A Bunge, empresa que representa cerca de 10% do mercado global de açúcar, irá maximizar a produção de etanol nas usinas do grupo. A informação é da Bloomberg que conversou com o presidente da companhia, Alberto Weisser. O etanol responde atualmente por cerca de 65% da mistura nas oito usinas sucroalcooleiras da Bunge. O índice apresenta um aumento significativo na comparação com fevereiro, quando a proporção era de 59% de etanol e 41% de açúcar.

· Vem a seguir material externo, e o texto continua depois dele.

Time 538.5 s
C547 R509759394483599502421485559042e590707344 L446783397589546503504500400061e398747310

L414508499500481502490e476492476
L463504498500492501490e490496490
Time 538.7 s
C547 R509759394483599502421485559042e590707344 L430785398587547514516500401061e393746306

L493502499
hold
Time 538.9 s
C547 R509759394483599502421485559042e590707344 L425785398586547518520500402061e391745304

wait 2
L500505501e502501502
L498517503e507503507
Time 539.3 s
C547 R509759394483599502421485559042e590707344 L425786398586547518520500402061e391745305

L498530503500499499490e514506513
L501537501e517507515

O motivo da safra mais alcooleira está associado à remuneração que os derivados da cana oferecem atualmente, com vantagem para o carburante. De acordo com a análise do veículo norte-americano, os preços do etanol estão em elevação após o reajuste do preço da gasolina, o recente anúncio da redução de impostos sobre etanol e aumentou a taxa do anidro misturado à gasolina, que retoma os 25% a partir de maio. Além disso, no decorrer de seis meses o preço do etanol anidro no mercado spot cresceu 25%, enquanto o açúcar bruto negociado em Nova York caiu 12%.

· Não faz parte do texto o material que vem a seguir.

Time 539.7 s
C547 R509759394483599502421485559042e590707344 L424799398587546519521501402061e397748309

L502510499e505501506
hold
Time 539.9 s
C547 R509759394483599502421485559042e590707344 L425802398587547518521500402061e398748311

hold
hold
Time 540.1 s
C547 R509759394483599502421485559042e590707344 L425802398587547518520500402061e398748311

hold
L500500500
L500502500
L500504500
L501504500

Na indústria canavieira desde 2007, a empresa esforçou-se no ano passado para manter sua capacidade total de 21 milhões de toneladas por causa de baixos rendimentos de cana-de-açúcar e dos preços do etanol.
Em 2012, o segmento de açúcar e bioenergia foi responsável por 7,6% das vendas da Bunge. Neste trimestre ela obteve um lucro de US$ 23 milhões (sem juros e impostos), ante um prejuízo de US$ 33 milhões de dólares no mesmo período do ano passado. O segmento ajudou também uma recuperação no relatório de lucros do primeiro trimestre quando foi auferido US$ 1,15 por ação, superando os US$ 0,91 na média estimados por dez analistas consultados pela Bloomberg.
A Bunge está focada na redução dos custos em suas usinas e tem ampliado a plantação de cana, a cogeração e priorizado a aquisição de matéria-prima e arrendamento de terras que sejam próximas das plantas industriais. O aumento da produtividade também está no alvo com a plantação e renovação dos canaviais. No ano passado foram plantados 70 mil hectares de cana e este ano a perspectiva é de outros 60 mil hectares.
De acordo com anúncio feito pela companhia em fevereiro, Weisser vai deixar o cargo em junho e será substituído por Soren Schroder, o chefe da unidade norte-americana da Bunge.